Key Metrics
- 40+ US sites consolidated into a single emissions reporting platform
- Sustainability reporting across 3 scopes completed by a team of one, for a $1.3B+ company
- 6 months from implementation to SB 261 voluntary filing and SB 253 readiness
| Challenge | Outcome Achieved |
| No GHG reporting infrastructure or experience | Audit-ready Scope 1, 2 & 3 emissions baseline established |
| No dedicated ESG headcount | Single person successfully led full implementation with Sweep as extended team |
| 40+ sites with inconsistent data collection | Centralised platform with SAP integration and standardised data workflows |
| Compliance risk from California SB 253 & SB 261 | Regulatory filings completed; SB 261 submitted voluntarily |
| Scope 3 complexity across hundreds of spend categories | ERP spend data mapped to GHG emission factors across key Scope 3 categories |
| No handover plan for ongoing ownership | Self-documented methodology dashboard enabling seamless internal transition |
Composites One is the largest distributor of composite materials in North America. A family-owned, privately held company headquartered in Chicago, it employs approximately 1,000 people across more than 40 US distribution sites, with revenues exceeding $1.3 billion. The business operates through a multi-entity structure that includes US and Canadian operations and Aerovac, a manufacturer of process consumables with entities in the US, Italy, Brazil, France, and the UK, serving customers such as Airbus, Vestas, GE Vernova, and TPI.

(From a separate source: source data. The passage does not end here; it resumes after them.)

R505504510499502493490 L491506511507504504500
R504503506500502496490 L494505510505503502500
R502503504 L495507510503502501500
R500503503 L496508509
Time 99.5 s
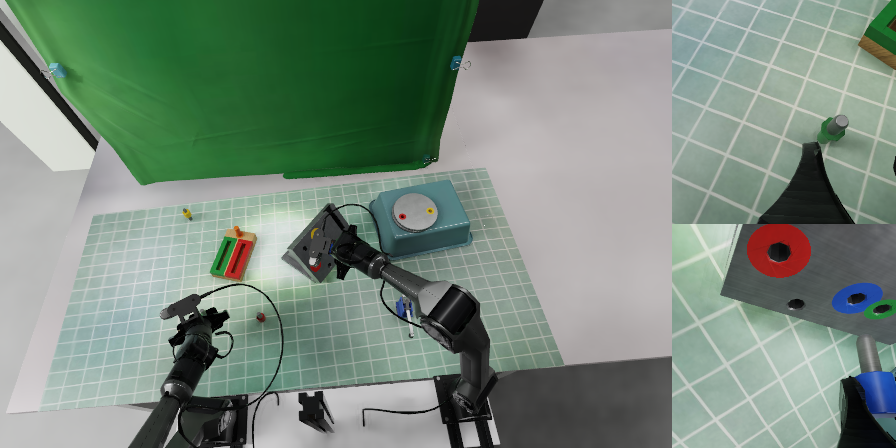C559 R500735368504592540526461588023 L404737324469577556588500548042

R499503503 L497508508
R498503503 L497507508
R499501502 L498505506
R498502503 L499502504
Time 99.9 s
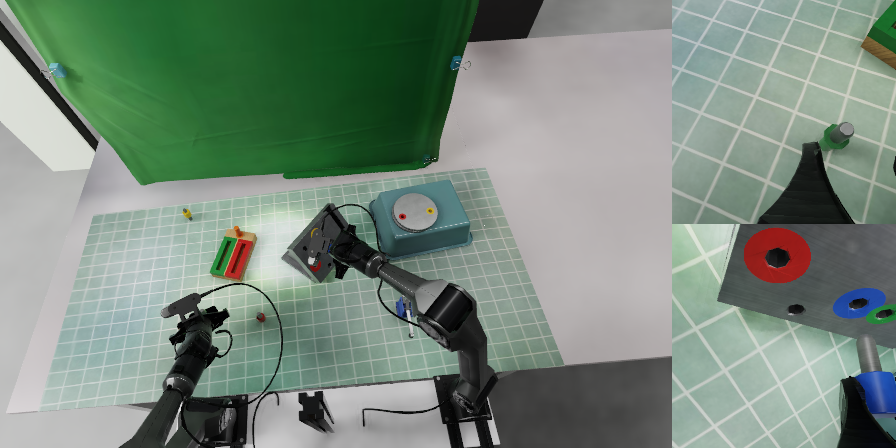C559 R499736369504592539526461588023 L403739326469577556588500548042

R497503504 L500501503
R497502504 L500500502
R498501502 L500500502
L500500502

Despite its scale, Composites One had no sustainability reporting infrastructure when it first engaged Sweep in August 2025. ESG had just been elevated to a strategic business initiative for the first time, driven by California’s SB 253 and growing customer pressure around EcoVadis performance.
When California’s SB 253 and SB 261 came into force, Composites One found itself firmly in scope, and with almost no internal resources to respond. Carlye Lucey, Aerospace & Defense Compliance Manager, was handed the project as an addition to her existing role, with no dedicated ESG headcount.
The scale of the task was significant: 40+ sites, untracked refrigerant emissions, and a Scope 3 footprint estimated at 75–85% of total emissions – requiring the mapping of around 184 cost categories to GHG factors. Manual consultant-led options were evaluated, but all came with the same critical flaw: Composites One would not own its data.
Composites One selected Sweep following a recommendation from EcoVadis, choosing it over two other platforms for its product maturity, implementation support model, and data ownership model. Sweep’s team acted as a genuine extension of the internal team – building out the organizational hierarchy, configuring a SAP integration, and designing workflows around Composites One’s existing systems rather than asking the company to adapt to new ones.
Scope 1 and 2 were completed first, followed by Scope 3 from January 2026, with Sweep’s consultants working directly alongside the accounting team to map spend data across four Scope 3 categories. To future-proof the programme, every methodology, process, and workflow was documented inside a dedicated dashboard in Sweep, built specifically to support handover to future internal owners.
Within six months of implementation, Composites One moved from zero emissions reporting infrastructure to a fully operational, audit-ready GHG programme across all three scopes. The company filed its SB 261 climate risk disclosure voluntarily – ahead of requirement – with SB 253 data ready for submission.